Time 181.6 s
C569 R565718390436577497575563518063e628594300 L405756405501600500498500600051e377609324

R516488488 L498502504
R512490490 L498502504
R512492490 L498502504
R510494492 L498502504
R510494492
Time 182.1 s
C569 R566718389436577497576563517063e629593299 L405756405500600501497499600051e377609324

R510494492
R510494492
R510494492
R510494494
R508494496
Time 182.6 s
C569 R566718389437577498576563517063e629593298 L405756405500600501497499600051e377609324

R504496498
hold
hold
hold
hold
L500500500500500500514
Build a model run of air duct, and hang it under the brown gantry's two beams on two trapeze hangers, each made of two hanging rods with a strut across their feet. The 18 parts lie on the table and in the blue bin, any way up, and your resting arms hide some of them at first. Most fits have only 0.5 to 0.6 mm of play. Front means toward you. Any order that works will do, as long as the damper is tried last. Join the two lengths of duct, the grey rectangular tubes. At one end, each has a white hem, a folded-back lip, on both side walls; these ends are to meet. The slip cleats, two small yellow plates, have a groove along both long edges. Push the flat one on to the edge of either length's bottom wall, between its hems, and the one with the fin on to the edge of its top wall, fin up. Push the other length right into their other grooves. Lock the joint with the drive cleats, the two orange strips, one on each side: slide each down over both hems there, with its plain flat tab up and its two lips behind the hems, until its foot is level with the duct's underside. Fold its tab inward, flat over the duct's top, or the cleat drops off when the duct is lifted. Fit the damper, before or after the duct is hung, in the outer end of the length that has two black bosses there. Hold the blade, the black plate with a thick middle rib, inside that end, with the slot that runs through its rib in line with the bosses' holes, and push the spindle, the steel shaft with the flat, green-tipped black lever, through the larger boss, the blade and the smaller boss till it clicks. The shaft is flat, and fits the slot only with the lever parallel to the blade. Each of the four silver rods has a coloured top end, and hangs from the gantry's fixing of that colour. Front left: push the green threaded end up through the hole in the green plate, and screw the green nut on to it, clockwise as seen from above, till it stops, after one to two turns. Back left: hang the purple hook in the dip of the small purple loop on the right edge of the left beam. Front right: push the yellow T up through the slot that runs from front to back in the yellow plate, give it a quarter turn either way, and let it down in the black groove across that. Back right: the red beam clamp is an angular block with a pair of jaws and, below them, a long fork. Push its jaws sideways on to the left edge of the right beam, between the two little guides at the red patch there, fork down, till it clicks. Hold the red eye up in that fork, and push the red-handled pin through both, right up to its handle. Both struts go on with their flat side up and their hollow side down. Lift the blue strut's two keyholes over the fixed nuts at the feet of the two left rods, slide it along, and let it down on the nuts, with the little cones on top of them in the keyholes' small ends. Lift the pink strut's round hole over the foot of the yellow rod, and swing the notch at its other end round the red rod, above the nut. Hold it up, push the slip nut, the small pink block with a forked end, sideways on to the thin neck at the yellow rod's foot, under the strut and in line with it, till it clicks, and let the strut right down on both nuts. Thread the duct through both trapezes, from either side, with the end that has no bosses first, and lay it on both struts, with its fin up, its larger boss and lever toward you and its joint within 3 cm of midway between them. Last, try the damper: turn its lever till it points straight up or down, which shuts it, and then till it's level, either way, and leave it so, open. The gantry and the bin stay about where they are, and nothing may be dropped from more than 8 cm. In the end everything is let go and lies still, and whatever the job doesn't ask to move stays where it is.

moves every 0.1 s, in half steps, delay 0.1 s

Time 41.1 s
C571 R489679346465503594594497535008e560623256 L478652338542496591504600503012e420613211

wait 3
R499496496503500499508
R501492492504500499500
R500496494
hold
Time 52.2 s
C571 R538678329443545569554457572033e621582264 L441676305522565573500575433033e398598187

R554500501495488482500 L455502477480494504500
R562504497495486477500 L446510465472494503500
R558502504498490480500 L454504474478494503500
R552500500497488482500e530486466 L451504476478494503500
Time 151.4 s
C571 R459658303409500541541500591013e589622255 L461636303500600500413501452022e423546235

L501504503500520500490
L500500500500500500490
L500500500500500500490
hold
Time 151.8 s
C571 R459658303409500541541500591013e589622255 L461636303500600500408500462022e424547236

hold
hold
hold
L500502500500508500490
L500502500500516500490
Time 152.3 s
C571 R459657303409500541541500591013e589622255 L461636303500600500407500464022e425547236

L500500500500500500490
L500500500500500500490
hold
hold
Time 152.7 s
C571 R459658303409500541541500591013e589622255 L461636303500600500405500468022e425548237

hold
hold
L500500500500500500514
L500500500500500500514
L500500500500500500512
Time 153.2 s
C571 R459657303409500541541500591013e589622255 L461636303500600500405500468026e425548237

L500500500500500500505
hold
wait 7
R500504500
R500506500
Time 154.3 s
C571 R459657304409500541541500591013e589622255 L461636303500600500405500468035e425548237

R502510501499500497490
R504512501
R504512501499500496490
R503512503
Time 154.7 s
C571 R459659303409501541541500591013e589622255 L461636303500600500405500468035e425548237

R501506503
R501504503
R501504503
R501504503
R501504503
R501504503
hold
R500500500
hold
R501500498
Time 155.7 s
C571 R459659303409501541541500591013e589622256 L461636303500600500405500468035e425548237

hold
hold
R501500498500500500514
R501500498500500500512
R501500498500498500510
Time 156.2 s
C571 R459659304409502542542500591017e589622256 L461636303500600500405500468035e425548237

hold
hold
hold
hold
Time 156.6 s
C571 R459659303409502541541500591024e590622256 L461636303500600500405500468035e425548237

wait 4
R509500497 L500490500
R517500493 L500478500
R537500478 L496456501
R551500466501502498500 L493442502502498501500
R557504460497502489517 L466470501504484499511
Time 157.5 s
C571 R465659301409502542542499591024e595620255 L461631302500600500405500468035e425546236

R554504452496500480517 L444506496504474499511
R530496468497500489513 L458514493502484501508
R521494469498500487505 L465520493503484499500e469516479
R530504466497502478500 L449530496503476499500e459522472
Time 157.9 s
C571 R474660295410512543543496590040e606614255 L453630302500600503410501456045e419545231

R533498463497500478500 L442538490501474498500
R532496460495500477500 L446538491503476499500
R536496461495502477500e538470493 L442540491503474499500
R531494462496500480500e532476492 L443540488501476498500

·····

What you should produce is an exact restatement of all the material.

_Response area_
Time 181.6 s
C569 R565718390436577497575563518063e628594300 L405756405501600500498500600051e377609324

R516488488 L498502504
R512490490 L498502504
R512492490 L498502504
R510494492 L498502504
R510494492
Time 182.1 s
C569 R566718389436577497576563517063e629593299 L405756405500600501497499600051e377609324

R510494492
R510494492
R510494492
R510494494
R508494496
Time 182.6 s
C569 R566718389437577498576563517063e629593298 L405756405500600501497499600051e377609324

R504496498
hold
hold
hold
hold
L500500500500500500514
Build a model run of air duct, and hang it under the brown gantry's two beams on two trapeze hangers, each made of two hanging rods with a strut across their feet. The 18 parts lie on the table and in the blue bin, any way up, and your resting arms hide some of them at first. Most fits have only 0.5 to 0.6 mm of play. Front means toward you. Any order that works will do, as long as the damper is tried last. Join the two lengths of duct, the grey rectangular tubes. At one end, each has a white hem, a folded-back lip, on both side walls; these ends are to meet. The slip cleats, two small yellow plates, have a groove along both long edges. Push the flat one on to the edge of either length's bottom wall, between its hems, and the one with the fin on to the edge of its top wall, fin up. Push the other length right into their other grooves. Lock the joint with the drive cleats, the two orange strips, one on each side: slide each down over both hems there, with its plain flat tab up and its two lips behind the hems, until its foot is level with the duct's underside. Fold its tab inward, flat over the duct's top, or the cleat drops off when the duct is lifted. Fit the damper, before or after the duct is hung, in the outer end of the length that has two black bosses there. Hold the blade, the black plate with a thick middle rib, inside that end, with the slot that runs through its rib in line with the bosses' holes, and push the spindle, the steel shaft with the flat, green-tipped black lever, through the larger boss, the blade and the smaller boss till it clicks. The shaft is flat, and fits the slot only with the lever parallel to the blade. Each of the four silver rods has a coloured top end, and hangs from the gantry's fixing of that colour. Front left: push the green threaded end up through the hole in the green plate, and screw the green nut on to it, clockwise as seen from above, till it stops, after one to two turns. Back left: hang the purple hook in the dip of the small purple loop on the right edge of the left beam. Front right: push the yellow T up through the slot that runs from front to back in the yellow plate, give it a quarter turn either way, and let it down in the black groove across that. Back right: the red beam clamp is an angular block with a pair of jaws and, below them, a long fork. Push its jaws sideways on to the left edge of the right beam, between the two little guides at the red patch there, fork down, till it clicks. Hold the red eye up in that fork, and push the red-handled pin through both, right up to its handle. Both struts go on with their flat side up and their hollow side down. Lift the blue strut's two keyholes over the fixed nuts at the feet of the two left rods, slide it along, and let it down on the nuts, with the little cones on top of them in the keyholes' small ends. Lift the pink strut's round hole over the foot of the yellow rod, and swing the notch at its other end round the red rod, above the nut. Hold it up, push the slip nut, the small pink block with a forked end, sideways on to the thin neck at the yellow rod's foot, under the strut and in line with it, till it clicks, and let the strut right down on both nuts. Thread the duct through both trapezes, from either side, with the end that has no bosses first, and lay it on both struts, with its fin up, its larger boss and lever toward you and its joint within 3 cm of midway between them. Last, try the damper: turn its lever till it points straight up or down, which shuts it, and then till it's level, either way, and leave it so, open. The gantry and the bin stay about where they are, and nothing may be dropped from more than 8 cm. In the end everything is let go and lies still, and whatever the job doesn't ask to move stays where it is.

moves every 0.1 s, in half steps, delay 0.1 s

Time 41.1 s
C571 R489679346465503594594497535008e560623256 L478652338542496591504600503012e420613211

wait 3
R499496496503500499508
R501492492504500499500
R500496494
hold
Time 52.2 s
C571 R538678329443545569554457572033e621582264 L441676305522565573500575433033e398598187

R554500501495488482500 L455502477480494504500
R562504497495486477500 L446510465472494503500
R558502504498490480500 L454504474478494503500
R552500500497488482500e530486466 L451504476478494503500
Time 151.4 s
C571 R459658303409500541541500591013e589622255 L461636303500600500413501452022e423546235

L501504503500520500490
L500500500500500500490
L500500500500500500490
hold
Time 151.8 s
C571 R459658303409500541541500591013e589622255 L461636303500600500408500462022e424547236

hold
hold
hold
L500502500500508500490
L500502500500516500490
Time 152.3 s
C571 R459657303409500541541500591013e589622255 L461636303500600500407500464022e425547236

L500500500500500500490
L500500500500500500490
hold
hold
Time 152.7 s
C571 R459658303409500541541500591013e589622255 L461636303500600500405500468022e425548237

hold
hold
L500500500500500500514
L500500500500500500514
L500500500500500500512
Time 153.2 s
C571 R459657303409500541541500591013e589622255 L461636303500600500405500468026e425548237

L500500500500500500505
hold
wait 7
R500504500
R500506500
Time 154.3 s
C571 R459657304409500541541500591013e589622255 L461636303500600500405500468035e425548237

R502510501499500497490
R504512501
R504512501499500496490
R503512503
Time 154.7 s
C571 R459659303409501541541500591013e589622255 L461636303500600500405500468035e425548237

R501506503
R501504503
R501504503
R501504503
R501504503
R501504503
hold
R500500500
hold
R501500498
Time 155.7 s
C571 R459659303409501541541500591013e589622256 L461636303500600500405500468035e425548237

hold
hold
R501500498500500500514
R501500498500500500512
R501500498500498500510
Time 156.2 s
C571 R459659304409502542542500591017e589622256 L461636303500600500405500468035e425548237

hold
hold
hold
hold
Time 156.6 s
C571 R459659303409502541541500591024e590622256 L461636303500600500405500468035e425548237

wait 4
R509500497 L500490500
R517500493 L500478500
R537500478 L496456501
R551500466501502498500 L493442502502498501500
R557504460497502489517 L466470501504484499511
Time 157.5 s
C571 R465659301409502542542499591024e595620255 L461631302500600500405500468035e425546236

R554504452496500480517 L444506496504474499511
R530496468497500489513 L458514493502484501508
R521494469498500487505 L465520493503484499500e469516479
R530504466497502478500 L449530496503476499500e459522472
Time 157.9 s
C571 R474660295410512543543496590040e606614255 L453630302500600503410501456045e419545231

R533498463497500478500 L442538490501474498500
R532496460495500477500 L446538491503476499500
R536496461495502477500e538470493 L442540491503474499500
R531494462496500480500e532476492 L443540488501476498500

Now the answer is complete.